Each day would start the same. I am sleeping very well thank God! I go to bed after dad brings medications. Sleep a whole night. And then another dreaded day would begin. It would start with me driving over to get my precious six diet Cokes for the day. I would come home and relish them – taking such solace in that ritual. Then the mental anguish would start. I would get so stir-crazy. I couldn’t sit still for longer than a minute or two until I was walking and pacing the floor. I would try to watch t.v. This would sometimes prove fruitless. I would have hours of a day to pass doing just this – this maddening pacing and walking of the floor. I was in such mental anguish that I couldn’t sit still. I couldn’t find comfort in anything, the internet, the radio, the t.v., nothing.
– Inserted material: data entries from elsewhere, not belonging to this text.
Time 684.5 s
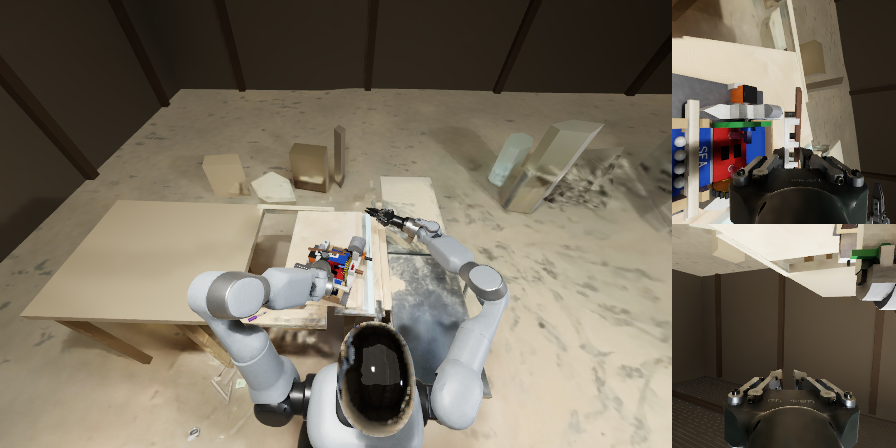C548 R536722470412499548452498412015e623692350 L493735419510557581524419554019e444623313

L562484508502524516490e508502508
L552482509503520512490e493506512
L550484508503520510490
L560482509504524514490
Today has been a big change. I’ve been online for most of the day. I even tweeted some after a many month absence. This is just amazing! I am able to take some comfort in the weather, online life, and various other interests.
You know something telling? I know smoking is bad for you. I am also aware of the alarming statistics at the number of schizophrenic people who smoke. I have smoked like crazy this week. I have gone through a whole carton in just days. It is also maddening. I can’t or dad can’t afford this. It seemed to be my only comfort for my crazy mind this past week.
5 comments:
For right now take your comforts as you find them. A couple of cartons of cigarettes will not bankrupt you or your dad. Just keep thinking only for now.
I missed you when you werent posting. and even prayed..you dont have to believe but i do in the the power of prayer
best wishes
kelly
Sir:
Monetarily, pipe tobacco is cheaper than cigarettes, so perhaps that is an option to consider.
PipeTobacco
http://frumpyprofessor.blogspot.com
Maybe your medications are beginning to work. Hope fully this is just one of many better days ahead. Sometimes I think I will go stir crazy myself and with George gone you are alone most of the time. You know your episodes always pass and this one shall too. Hang in there.
I was so happy to get a message from you. Thank you! I'm glad yesterday was a good day. There's more from where that came from :)
Try doing your walking thing with Maggie. It might release tension and Maggie will love it!!